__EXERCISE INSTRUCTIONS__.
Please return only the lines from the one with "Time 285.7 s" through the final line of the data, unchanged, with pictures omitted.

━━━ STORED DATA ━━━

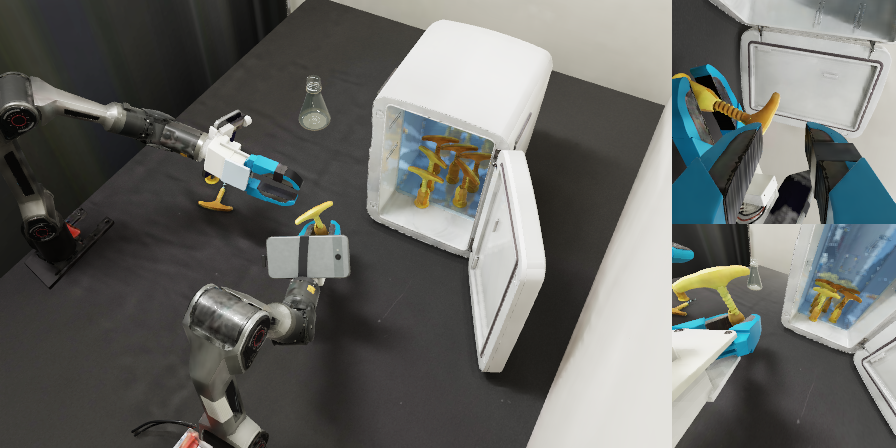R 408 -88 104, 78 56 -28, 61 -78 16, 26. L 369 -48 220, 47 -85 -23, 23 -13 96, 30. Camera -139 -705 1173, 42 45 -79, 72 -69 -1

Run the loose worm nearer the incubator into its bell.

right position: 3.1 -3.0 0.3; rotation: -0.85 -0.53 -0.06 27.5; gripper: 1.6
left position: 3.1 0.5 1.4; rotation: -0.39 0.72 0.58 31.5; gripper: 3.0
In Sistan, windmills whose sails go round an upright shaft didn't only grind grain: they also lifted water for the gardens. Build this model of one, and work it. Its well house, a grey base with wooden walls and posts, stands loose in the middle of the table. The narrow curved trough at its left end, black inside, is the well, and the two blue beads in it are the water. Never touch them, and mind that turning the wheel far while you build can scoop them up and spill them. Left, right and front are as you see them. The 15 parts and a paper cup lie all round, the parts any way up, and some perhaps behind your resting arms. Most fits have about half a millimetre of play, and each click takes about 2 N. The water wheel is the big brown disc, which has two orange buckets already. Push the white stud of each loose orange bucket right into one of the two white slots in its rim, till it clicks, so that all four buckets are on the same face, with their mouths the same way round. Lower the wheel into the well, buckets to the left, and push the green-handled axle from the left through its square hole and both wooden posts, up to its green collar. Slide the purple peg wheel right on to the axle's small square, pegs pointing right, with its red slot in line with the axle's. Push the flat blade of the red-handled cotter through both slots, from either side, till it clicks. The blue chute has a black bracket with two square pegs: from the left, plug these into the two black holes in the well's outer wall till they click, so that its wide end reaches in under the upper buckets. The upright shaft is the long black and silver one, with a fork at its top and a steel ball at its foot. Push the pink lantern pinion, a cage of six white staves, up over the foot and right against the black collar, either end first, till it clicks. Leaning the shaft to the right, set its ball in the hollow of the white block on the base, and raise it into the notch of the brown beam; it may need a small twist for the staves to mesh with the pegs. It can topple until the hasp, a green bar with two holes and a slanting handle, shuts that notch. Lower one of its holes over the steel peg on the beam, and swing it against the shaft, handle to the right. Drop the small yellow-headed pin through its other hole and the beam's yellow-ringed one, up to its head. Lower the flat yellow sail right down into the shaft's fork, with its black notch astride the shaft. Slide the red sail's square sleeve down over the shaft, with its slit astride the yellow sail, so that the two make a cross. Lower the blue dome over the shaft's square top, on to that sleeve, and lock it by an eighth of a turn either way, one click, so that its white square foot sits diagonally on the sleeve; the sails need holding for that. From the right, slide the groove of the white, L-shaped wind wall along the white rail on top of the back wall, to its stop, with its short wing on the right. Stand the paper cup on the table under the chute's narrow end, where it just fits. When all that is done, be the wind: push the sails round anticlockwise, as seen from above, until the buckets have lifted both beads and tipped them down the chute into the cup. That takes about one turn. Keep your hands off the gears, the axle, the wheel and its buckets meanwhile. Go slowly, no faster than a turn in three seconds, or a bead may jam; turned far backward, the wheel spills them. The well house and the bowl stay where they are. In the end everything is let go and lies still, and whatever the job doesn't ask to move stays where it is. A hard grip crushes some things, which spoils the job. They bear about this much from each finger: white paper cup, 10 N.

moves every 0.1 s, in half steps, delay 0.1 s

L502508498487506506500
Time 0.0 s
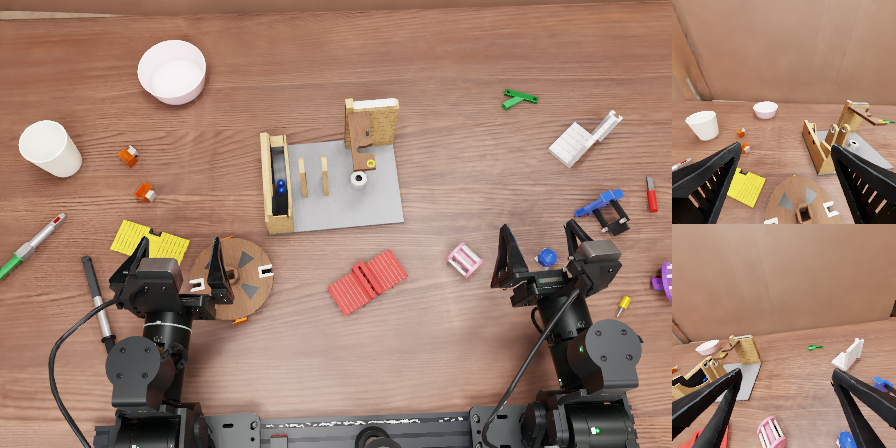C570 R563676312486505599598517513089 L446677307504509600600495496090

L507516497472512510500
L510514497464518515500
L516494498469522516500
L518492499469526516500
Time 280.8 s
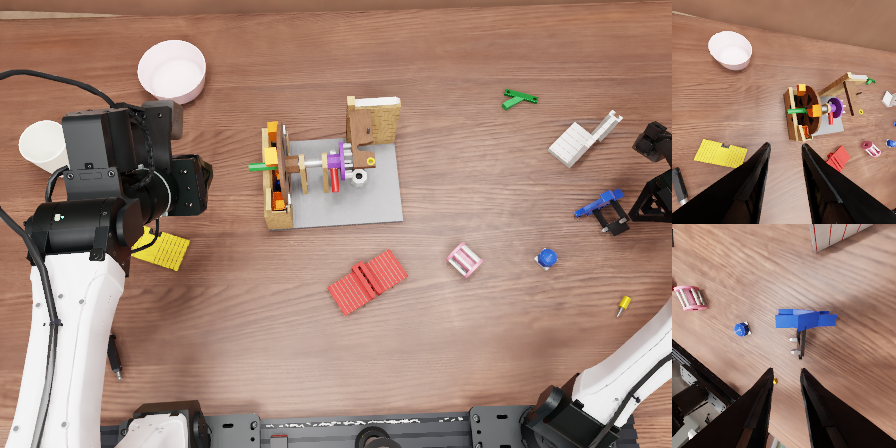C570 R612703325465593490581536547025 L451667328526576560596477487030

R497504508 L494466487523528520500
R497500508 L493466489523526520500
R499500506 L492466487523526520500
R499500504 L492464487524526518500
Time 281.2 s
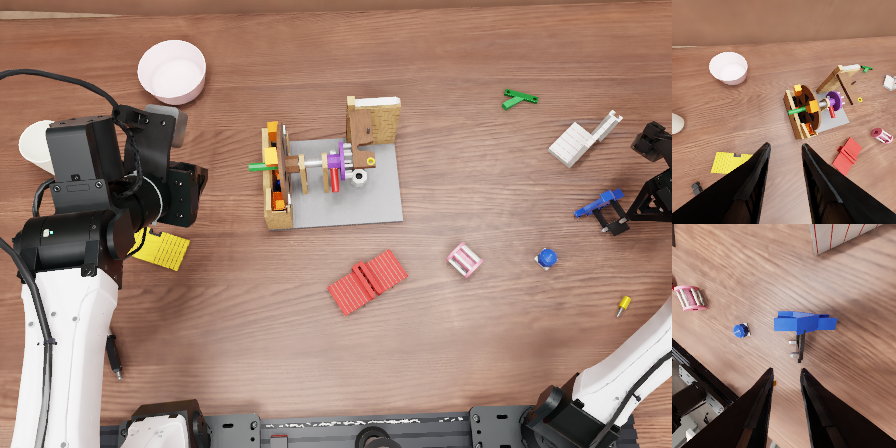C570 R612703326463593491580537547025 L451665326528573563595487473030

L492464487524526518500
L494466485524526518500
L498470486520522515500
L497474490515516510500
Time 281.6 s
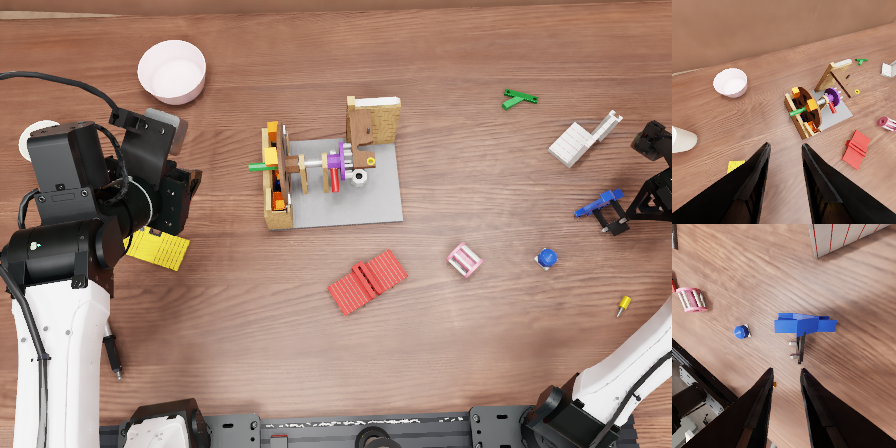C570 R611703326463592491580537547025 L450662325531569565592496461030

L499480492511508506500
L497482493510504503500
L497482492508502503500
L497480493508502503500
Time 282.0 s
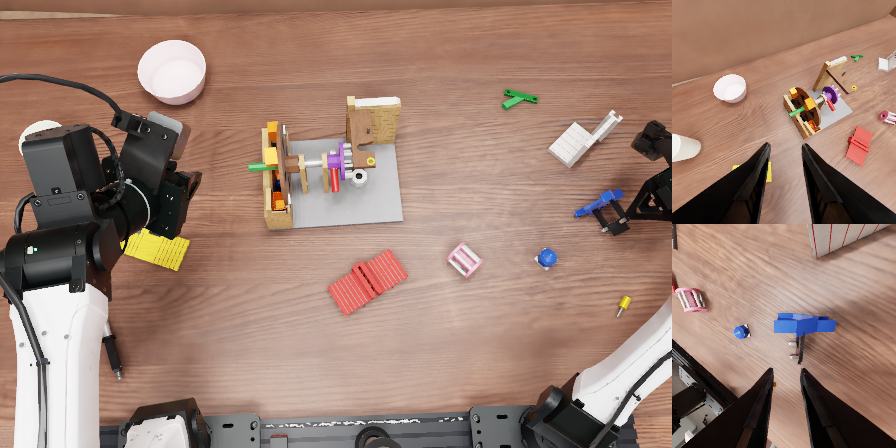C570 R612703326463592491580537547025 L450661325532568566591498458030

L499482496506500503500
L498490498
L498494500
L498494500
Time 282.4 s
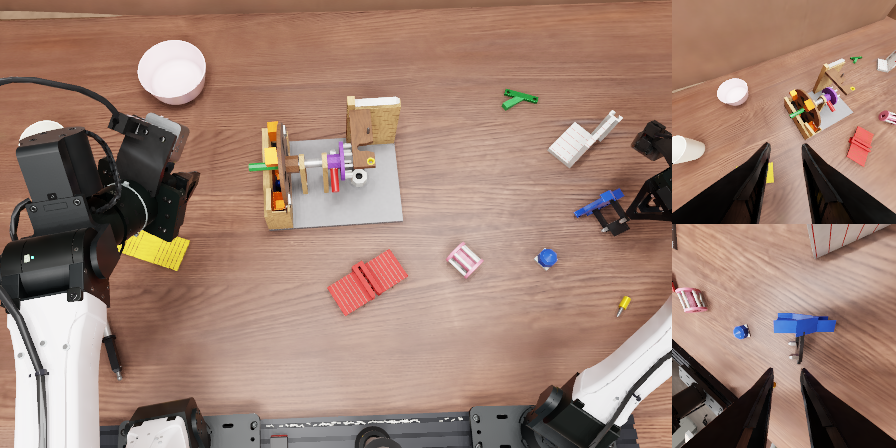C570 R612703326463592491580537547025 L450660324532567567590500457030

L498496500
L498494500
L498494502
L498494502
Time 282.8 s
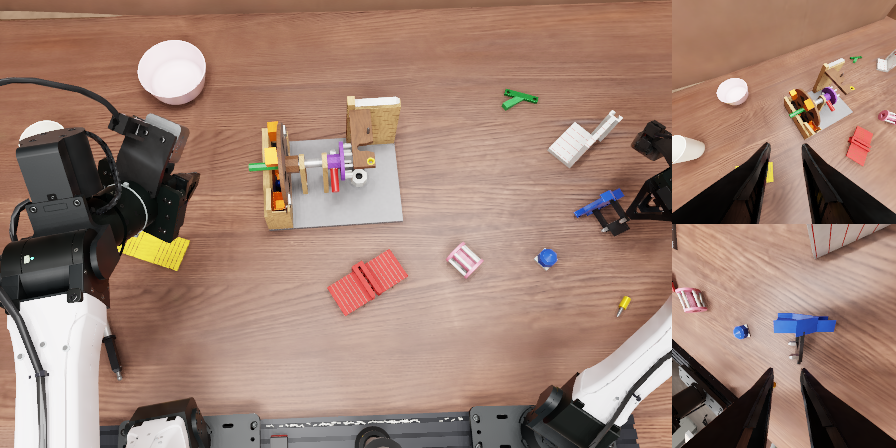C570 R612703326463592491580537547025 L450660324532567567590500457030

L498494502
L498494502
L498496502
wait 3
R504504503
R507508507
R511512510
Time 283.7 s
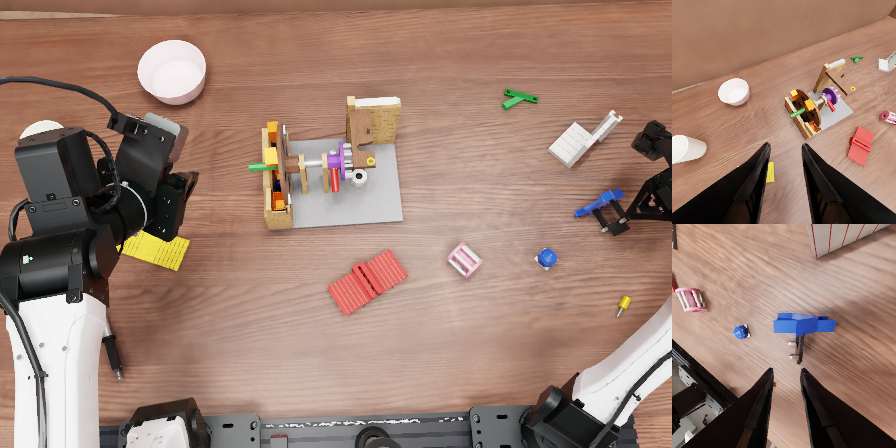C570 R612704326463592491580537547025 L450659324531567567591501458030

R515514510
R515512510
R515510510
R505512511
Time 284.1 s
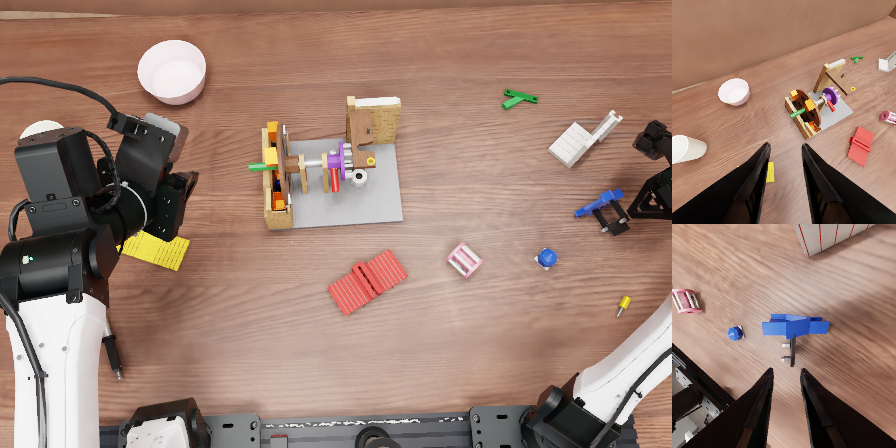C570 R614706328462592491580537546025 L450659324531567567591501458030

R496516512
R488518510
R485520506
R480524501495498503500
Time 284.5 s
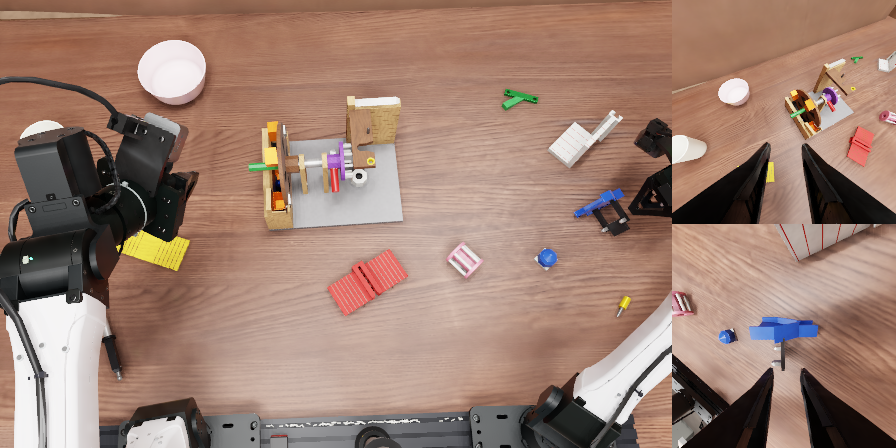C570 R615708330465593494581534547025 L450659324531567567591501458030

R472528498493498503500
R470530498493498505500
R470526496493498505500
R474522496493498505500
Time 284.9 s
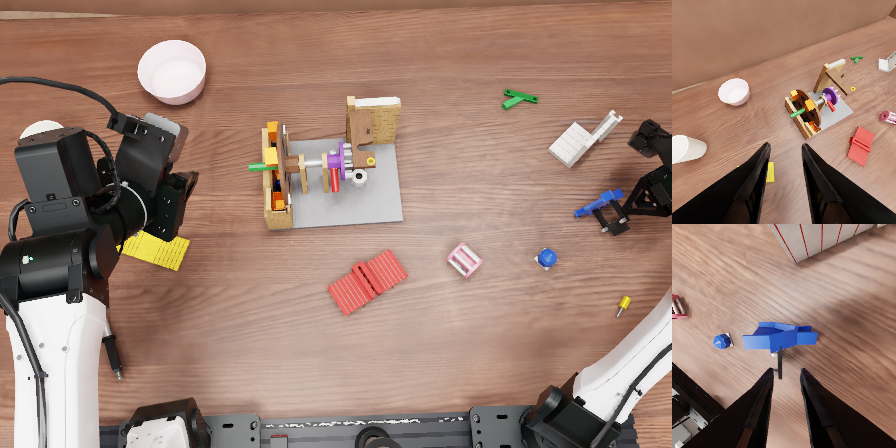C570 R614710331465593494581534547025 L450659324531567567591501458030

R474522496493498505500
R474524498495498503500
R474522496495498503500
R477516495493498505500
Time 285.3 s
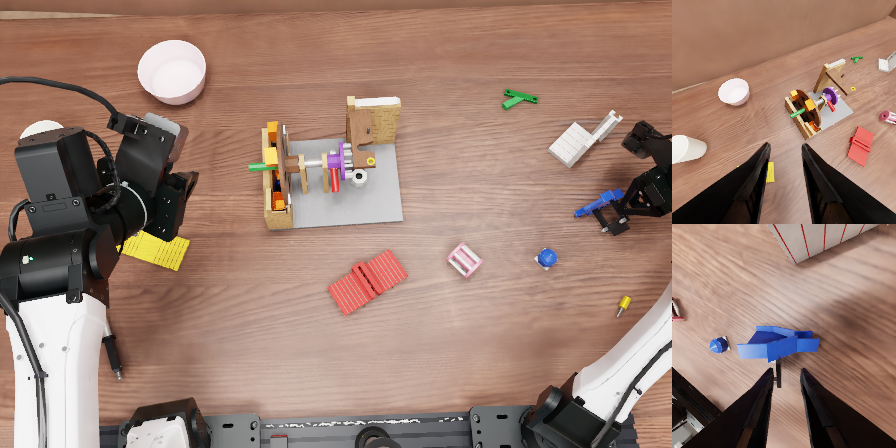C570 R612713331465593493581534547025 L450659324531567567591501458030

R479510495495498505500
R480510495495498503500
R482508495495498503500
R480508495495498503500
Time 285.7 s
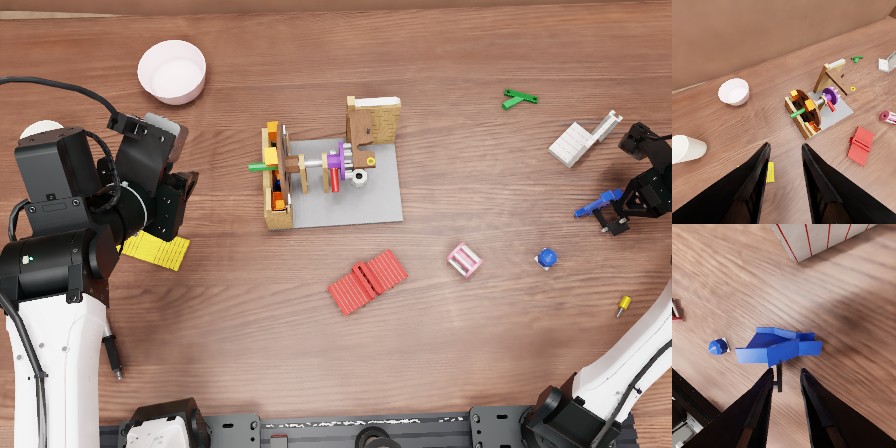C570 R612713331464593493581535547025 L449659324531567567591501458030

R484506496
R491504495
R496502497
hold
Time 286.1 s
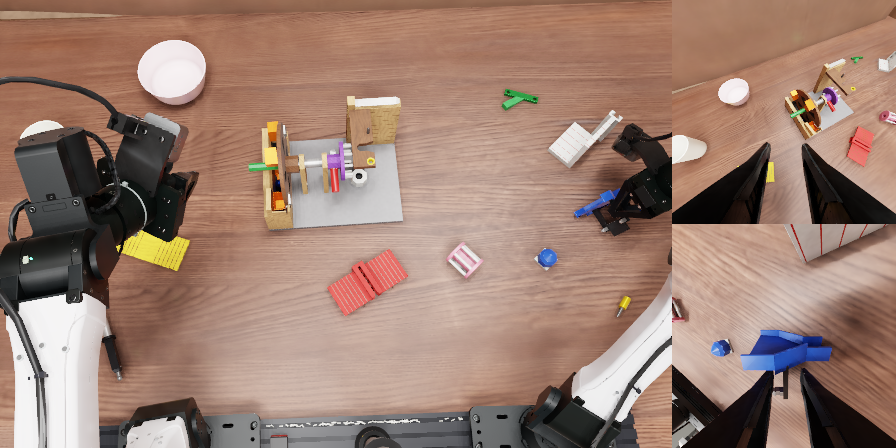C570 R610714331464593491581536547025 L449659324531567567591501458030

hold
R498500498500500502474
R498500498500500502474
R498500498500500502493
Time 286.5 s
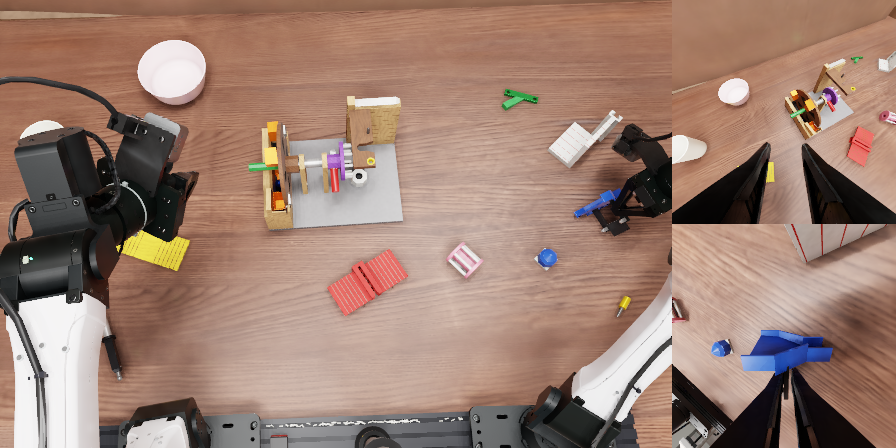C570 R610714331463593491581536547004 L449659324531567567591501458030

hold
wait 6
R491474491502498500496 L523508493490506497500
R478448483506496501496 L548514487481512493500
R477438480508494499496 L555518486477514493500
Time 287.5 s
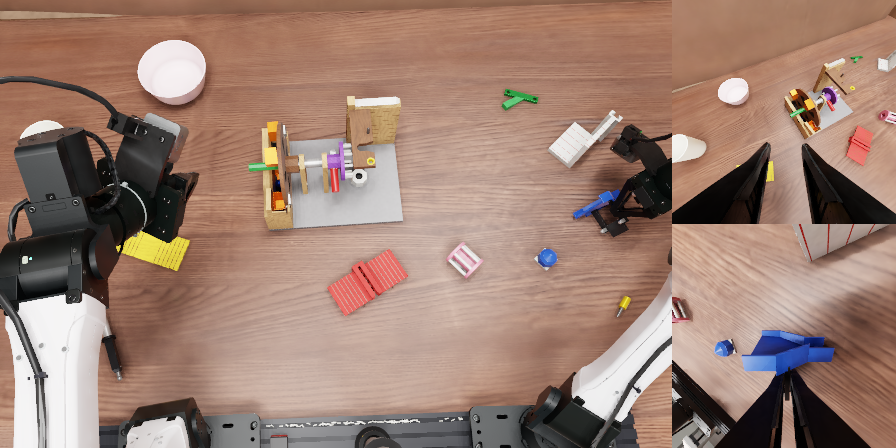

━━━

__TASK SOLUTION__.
Time 285.7 s
C570 R612713331464593493581535547025 L449659324531567567591501458030

R484506496
R491504495
R496502497
hold
Time 286.1 s
C570 R610714331464593491581536547025 L449659324531567567591501458030

hold
R498500498500500502474
R498500498500500502474
R498500498500500502493
Time 286.5 s
C570 R610714331463593491581536547004 L449659324531567567591501458030

hold
wait 6
R491474491502498500496 L523508493490506497500
R478448483506496501496 L548514487481512493500
R477438480508494499496 L555518486477514493500
Time 287.5 s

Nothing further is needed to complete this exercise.